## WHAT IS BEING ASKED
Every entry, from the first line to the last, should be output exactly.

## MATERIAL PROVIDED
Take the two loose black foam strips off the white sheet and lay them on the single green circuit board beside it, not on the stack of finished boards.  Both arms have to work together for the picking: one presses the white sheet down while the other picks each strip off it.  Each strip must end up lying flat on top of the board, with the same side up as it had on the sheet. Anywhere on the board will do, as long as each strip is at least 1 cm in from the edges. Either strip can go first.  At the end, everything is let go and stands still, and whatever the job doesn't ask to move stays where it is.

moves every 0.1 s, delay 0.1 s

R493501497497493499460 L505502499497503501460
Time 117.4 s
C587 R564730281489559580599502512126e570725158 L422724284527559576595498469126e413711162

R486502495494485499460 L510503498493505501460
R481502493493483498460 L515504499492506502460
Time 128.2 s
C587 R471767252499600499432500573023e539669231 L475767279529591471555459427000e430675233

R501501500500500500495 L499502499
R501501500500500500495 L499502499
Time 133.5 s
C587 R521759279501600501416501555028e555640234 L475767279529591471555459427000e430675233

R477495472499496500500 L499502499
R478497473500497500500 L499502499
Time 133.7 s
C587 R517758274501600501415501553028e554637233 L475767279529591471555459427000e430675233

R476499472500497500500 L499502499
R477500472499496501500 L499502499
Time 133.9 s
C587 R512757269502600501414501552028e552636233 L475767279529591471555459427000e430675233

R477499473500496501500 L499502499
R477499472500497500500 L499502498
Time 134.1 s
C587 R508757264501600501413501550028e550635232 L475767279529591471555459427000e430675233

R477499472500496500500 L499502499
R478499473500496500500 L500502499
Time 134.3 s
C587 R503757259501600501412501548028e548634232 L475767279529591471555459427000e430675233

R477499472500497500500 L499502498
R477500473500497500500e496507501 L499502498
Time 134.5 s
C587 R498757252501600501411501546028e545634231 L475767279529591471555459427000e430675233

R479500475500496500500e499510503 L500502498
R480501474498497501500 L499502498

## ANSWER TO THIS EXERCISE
Take the two loose black foam strips off the white sheet and lay them on the single green circuit board beside it, not on the stack of finished boards.  Both arms have to work together for the picking: one presses the white sheet down while the other picks each strip off it.  Each strip must end up lying flat on top of the board, with the same side up as it had on the sheet. Anywhere on the board will do, as long as each strip is at least 1 cm in from the edges. Either strip can go first.  At the end, everything is let go and stands still, and whatever the job doesn't ask to move stays where it is.

moves every 0.1 s, delay 0.1 s

R493501497497493499460 L505502499497503501460
Time 117.4 s
C587 R564730281489559580599502512126e570725158 L422724284527559576595498469126e413711162

R486502495494485499460 L510503498493505501460
R481502493493483498460 L515504499492506502460
Time 128.2 s
C587 R471767252499600499432500573023e539669231 L475767279529591471555459427000e430675233

R501501500500500500495 L499502499
R501501500500500500495 L499502499
Time 133.5 s
C587 R521759279501600501416501555028e555640234 L475767279529591471555459427000e430675233

R477495472499496500500 L499502499
R478497473500497500500 L499502499
Time 133.7 s
C587 R517758274501600501415501553028e554637233 L475767279529591471555459427000e430675233

R476499472500497500500 L499502499
R477500472499496501500 L499502499
Time 133.9 s
C587 R512757269502600501414501552028e552636233 L475767279529591471555459427000e430675233

R477499473500496501500 L499502499
R477499472500497500500 L499502498
Time 134.1 s
C587 R508757264501600501413501550028e550635232 L475767279529591471555459427000e430675233

R477499472500496500500 L499502499
R478499473500496500500 L500502499
Time 134.3 s
C587 R503757259501600501412501548028e548634232 L475767279529591471555459427000e430675233

R477499472500497500500 L499502498
R477500473500497500500e496507501 L499502498
Time 134.5 s
C587 R498757252501600501411501546028e545634231 L475767279529591471555459427000e430675233

R479500475500496500500e499510503 L500502498
R480501474498497501500 L499502498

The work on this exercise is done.